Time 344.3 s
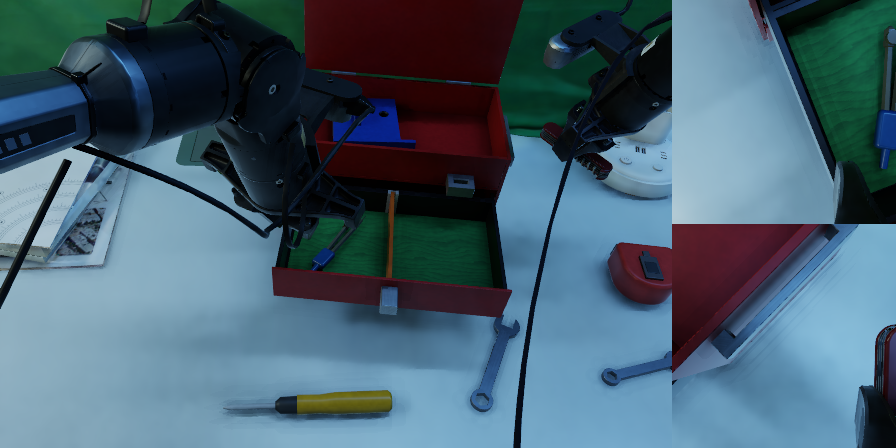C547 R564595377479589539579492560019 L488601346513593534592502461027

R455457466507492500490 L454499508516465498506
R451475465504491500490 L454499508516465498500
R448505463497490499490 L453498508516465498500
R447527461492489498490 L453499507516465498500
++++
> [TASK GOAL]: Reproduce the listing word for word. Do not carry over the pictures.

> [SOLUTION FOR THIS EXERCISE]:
Time 344.3 s
C547 R564595377479589539579492560019 L488601346513593534592502461027

R455457466507492500490 L454499508516465498506
R451475465504491500490 L454499508516465498500
R448505463497490499490 L453498508516465498500
R447527461492489498490 L453499507516465498500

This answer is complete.